The testimony here is conflicting, appellee stating that appellant’s employe said he had not the money with him, but would send a check for it; and the railroad employe himself stating that he told appellee he did not know whether the appellant would want him to testify or not, and that he inquired what appellee’s bill would be for what he had already done in making out the report, to which appellee replied that it would be $100. Appellant’s employe then said, as he testifies, “ Well, without stating my feeling I said to him, ‘Well, Doctor,’ and laughed, ‘ that is more money than I have got in my pocket; ’ and with that 1 walked out.”

George F. Holloway, attorney for appellant; E. E. Osborn, of counsel.

Fred. W. Proudfoot, attorney for appellee.

Mr. Justice Freeman

delivered the opinion of the court.

The report prepared by appellee, and for which he seeks to recover, is given in full in the abstract, where it occupies a little over a page. It is a statement of his examination of the patient, what the examination disclosed as to physical condition, and the medicine prescribed. Appellee states that he consulted certain medical works before making o the report, and spent from nine to ten hours in its preparation, which included going to the college and returning to his office or house. It is with difficulty conceivable that the preparation of such a mere statement of the case could necessarily require an examination of medical authorities, or consume so much of time. But, however that may be, the question before us is as to the value of the services rendered; this appellee is undoubtedly entitled to recover.

*159There is no question as to the employment, nor that the service was rendered. But it is sought to recover for it as professional service upon the same basis as for medical or surgical work. Appellee himself says that a fair and reasonable fee would be, in his opinion, from one hundred to one hundred fifty dollars. This is, according to his testimony, upon the basis of expert professional services. And another physician called as a witness in behalf of appellee, testified evidently upon the same basis of value.

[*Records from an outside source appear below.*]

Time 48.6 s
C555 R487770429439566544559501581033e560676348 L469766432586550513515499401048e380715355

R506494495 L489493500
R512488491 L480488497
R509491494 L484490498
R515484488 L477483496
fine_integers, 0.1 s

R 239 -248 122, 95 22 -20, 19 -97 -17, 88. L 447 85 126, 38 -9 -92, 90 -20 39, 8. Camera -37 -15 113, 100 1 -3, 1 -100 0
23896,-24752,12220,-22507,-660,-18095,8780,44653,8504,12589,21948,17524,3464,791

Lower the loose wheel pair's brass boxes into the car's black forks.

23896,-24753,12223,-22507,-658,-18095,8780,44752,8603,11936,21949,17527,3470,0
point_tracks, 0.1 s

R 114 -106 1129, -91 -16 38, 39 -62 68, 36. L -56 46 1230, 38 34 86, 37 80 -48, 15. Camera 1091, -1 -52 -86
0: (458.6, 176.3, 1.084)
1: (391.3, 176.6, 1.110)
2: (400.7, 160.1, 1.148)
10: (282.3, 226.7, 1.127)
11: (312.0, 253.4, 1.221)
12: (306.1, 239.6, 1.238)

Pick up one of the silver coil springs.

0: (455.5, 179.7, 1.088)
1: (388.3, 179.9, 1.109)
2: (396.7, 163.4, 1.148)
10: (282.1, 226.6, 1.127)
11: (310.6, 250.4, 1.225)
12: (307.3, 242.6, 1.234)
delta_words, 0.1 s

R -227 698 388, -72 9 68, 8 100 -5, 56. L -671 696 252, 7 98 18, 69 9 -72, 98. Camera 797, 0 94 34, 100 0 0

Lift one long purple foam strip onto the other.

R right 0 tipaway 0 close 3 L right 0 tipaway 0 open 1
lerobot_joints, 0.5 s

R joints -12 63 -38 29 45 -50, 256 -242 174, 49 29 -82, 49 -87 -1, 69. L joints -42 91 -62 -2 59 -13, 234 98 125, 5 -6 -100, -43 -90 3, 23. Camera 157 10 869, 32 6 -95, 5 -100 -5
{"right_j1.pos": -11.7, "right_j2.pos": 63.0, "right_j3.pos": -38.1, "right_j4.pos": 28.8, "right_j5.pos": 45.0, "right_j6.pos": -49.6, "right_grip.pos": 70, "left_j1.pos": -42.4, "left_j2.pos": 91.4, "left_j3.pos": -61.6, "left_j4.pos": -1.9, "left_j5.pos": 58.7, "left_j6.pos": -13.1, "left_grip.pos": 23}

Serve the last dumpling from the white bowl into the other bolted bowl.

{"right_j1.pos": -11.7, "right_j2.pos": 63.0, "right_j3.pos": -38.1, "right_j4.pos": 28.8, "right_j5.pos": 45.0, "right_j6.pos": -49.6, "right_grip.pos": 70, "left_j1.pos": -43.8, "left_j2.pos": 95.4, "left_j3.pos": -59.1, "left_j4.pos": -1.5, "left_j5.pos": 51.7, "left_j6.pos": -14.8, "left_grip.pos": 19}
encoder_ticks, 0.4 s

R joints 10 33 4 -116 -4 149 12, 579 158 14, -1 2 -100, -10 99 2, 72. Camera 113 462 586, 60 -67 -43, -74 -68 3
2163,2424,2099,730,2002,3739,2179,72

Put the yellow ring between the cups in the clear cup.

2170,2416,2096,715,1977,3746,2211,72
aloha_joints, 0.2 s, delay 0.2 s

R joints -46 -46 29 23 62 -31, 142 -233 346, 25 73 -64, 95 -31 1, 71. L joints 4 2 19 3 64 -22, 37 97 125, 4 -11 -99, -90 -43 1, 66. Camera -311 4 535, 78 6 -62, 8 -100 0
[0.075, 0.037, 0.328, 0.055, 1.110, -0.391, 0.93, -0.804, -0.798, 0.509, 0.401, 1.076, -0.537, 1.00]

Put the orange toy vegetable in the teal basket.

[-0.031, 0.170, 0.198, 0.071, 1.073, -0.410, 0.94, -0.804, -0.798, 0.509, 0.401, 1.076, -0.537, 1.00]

It is apparent, however, from an examination of the report, that its preparation did not involve expert professional service. The professional service had been rendered two or three years before, when the patient was first received. The preparation of the report, while it contained the results of such professional services, was not, in itself, expert professional labor, calling for expert knowledge or medical or surgical skill.

It is stated by appellee’s- counsel that he does not rest his cause upon any claim of account stated. Appellee might, of course, have made an agreement before he prepared or showed his report as to what his compensation should be. This was not done, and he can only recover now the fair value of the service actually rendered. In Dixon v. The People, 168 Ill. 179, on page 189, it is said that expert witnesses can not rest a claim to extra compensation upon the ground that their time is more valuable than the time of ordinary men.

It would seem to follow that a physician or surgeon or lawyer can not sustain a claim for larger compensation than an ordinary man would be entitled to for the same service, upon the ground alone, that as an expert in his profession his time is more valuable than that of such ordinary man. The service voluntarily rendered is not, in other words, to be considered more valuable merely because of the greater value of the time of him who renders it, where no agreement is made beforehand as to the compensation to be paid.

There is not sufficient evidence to enable us to act upon the suggestion of appellant’s counsel and enter judgment here, for such amount as appellee is entitled to recover.

*160For the reasons indicated we are of opinion that testimony as to the value of appellee’s time as an expert professional man was improperly admitted. In view of this conclusion it is not necessary to consider other questions presented.

The judgment of the County Court must be reversed and the cause remanded.